第205話 彼女は公爵令嬢に試合を挑まれるが
第205話 彼女は公爵令嬢に試合を挑まれるが
さて、トリは彼女とカミラ嬢の対戦になるはずなのであったが……
「さて、丁度いい時間だ。これにて講義終了。次の時間は、講義室に集合だ」
「そそそ、それはあんまりですわ!!」
「……いえ、試合では無くあくまでも武具の操練の実地確認ですから。またの機会にお願いしますねカトリナ」
「か、かならずだぞ……ですわ!!」
どうやら設定に慣れていないのか、ちょいちょい口調が素に戻る。いつもの男装騎士口調でも構わない気もするのだが。
「カミラ様、やるわね」
「ほとんど実力出していないでしょうけれどね。戦い慣れているといった印象ね」
本気であれば、片足切り飛ばすくらいの事は実行できただろうか。一対多数を前提とした、殺すより動きを止めるための有効な選択肢だと思われる。
「勉強させていただきましょう」
「うーん、好みではないわー 私としては」
身体強化と魔力纏い、速度と足止めに集中するという選択肢は、魔力の少ない女性の多いリリアル向きの選択肢だと思われる。フレイルか『ベク・ド・コルバン』なら似たような操作が可能だろう。

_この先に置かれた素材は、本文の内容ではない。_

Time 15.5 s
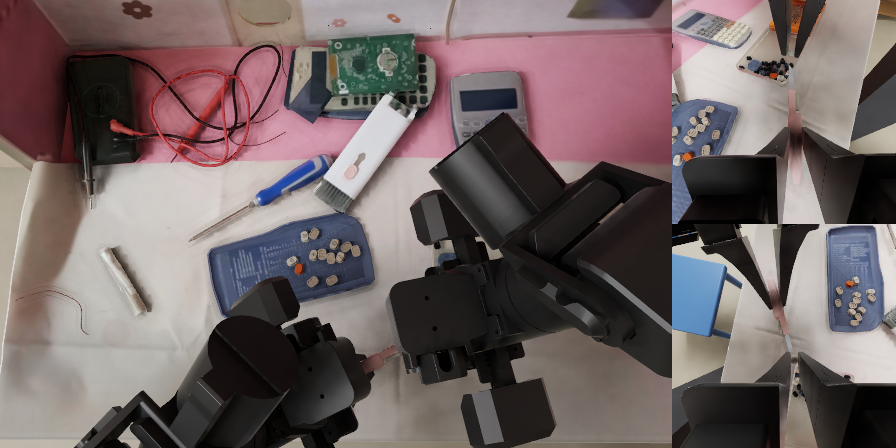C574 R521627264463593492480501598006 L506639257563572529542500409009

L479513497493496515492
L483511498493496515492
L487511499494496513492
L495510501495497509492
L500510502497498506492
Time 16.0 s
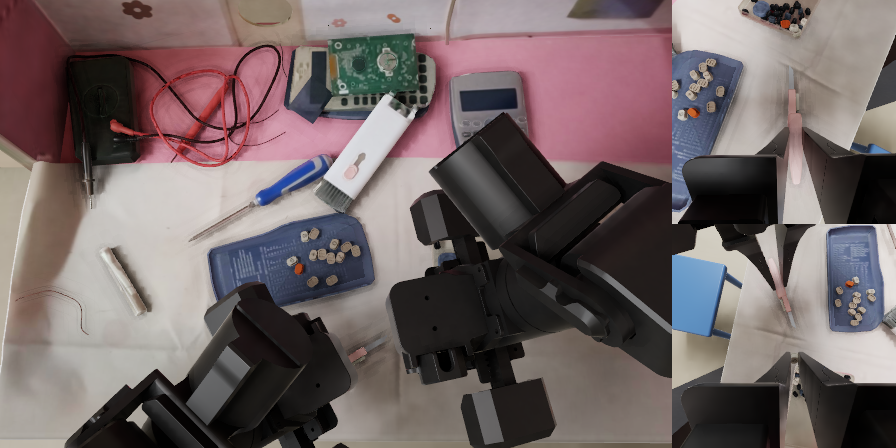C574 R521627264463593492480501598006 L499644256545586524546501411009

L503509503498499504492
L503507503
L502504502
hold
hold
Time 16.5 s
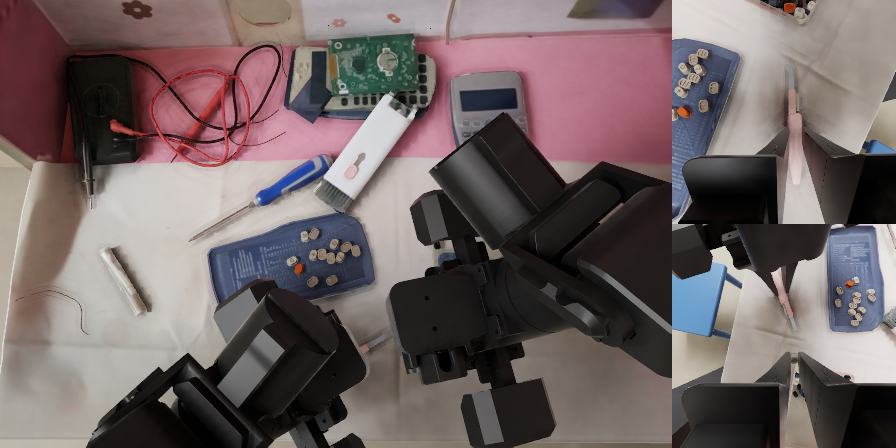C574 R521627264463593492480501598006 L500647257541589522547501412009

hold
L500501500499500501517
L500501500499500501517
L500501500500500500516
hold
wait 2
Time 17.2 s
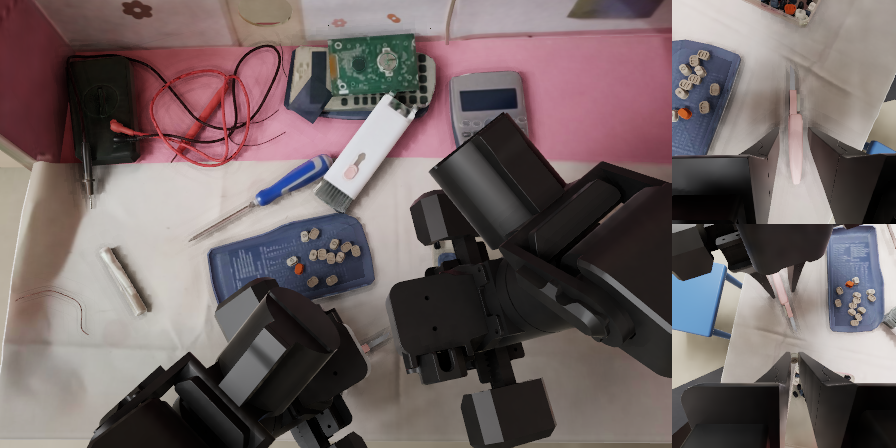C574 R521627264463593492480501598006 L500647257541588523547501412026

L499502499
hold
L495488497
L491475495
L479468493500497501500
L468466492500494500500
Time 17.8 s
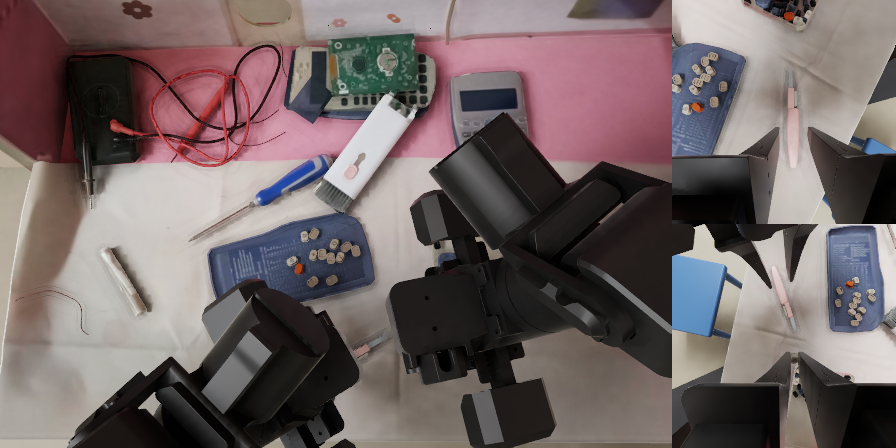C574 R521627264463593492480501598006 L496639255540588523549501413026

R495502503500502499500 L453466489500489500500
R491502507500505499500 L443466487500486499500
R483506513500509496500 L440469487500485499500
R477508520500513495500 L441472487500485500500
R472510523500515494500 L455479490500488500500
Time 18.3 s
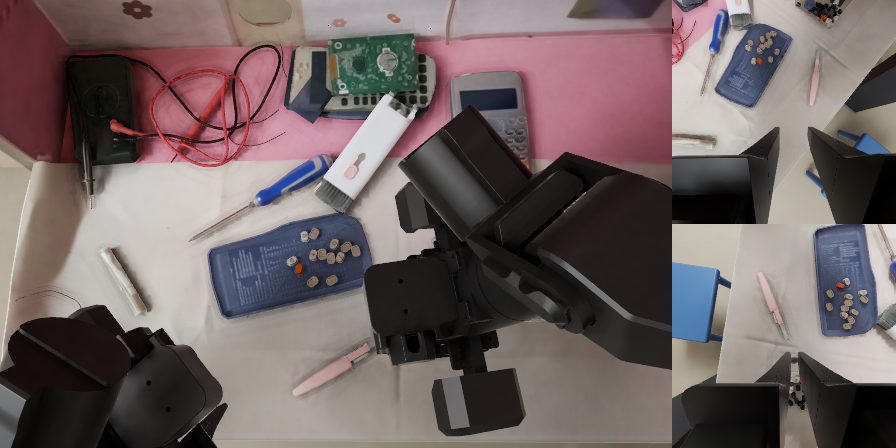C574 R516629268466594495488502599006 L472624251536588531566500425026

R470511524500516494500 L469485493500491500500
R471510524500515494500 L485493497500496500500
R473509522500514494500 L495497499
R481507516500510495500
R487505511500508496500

「地味だけど有効。最初から殺す事ではなく、避ける事を目的にしているとすれば、薬師や錬金術師の子達にも敷居が下がるわ」
「それもそうね。クウォータースタッフだってできないことはないものね。それに、二足歩行ではない低い位置にある魔物には、下段や中段の構えが有効」
「その通りね。狼や猪相手に振り下ろす形は余りよくないと思うわ。でも……」
「騎士は基本対人戦しか想定していないから。その辺りの教育が次の講義ね」
二人は、次の講義が「魔物」についてであることを思い出し、どう説明されるのか教官の説明を想像するのである。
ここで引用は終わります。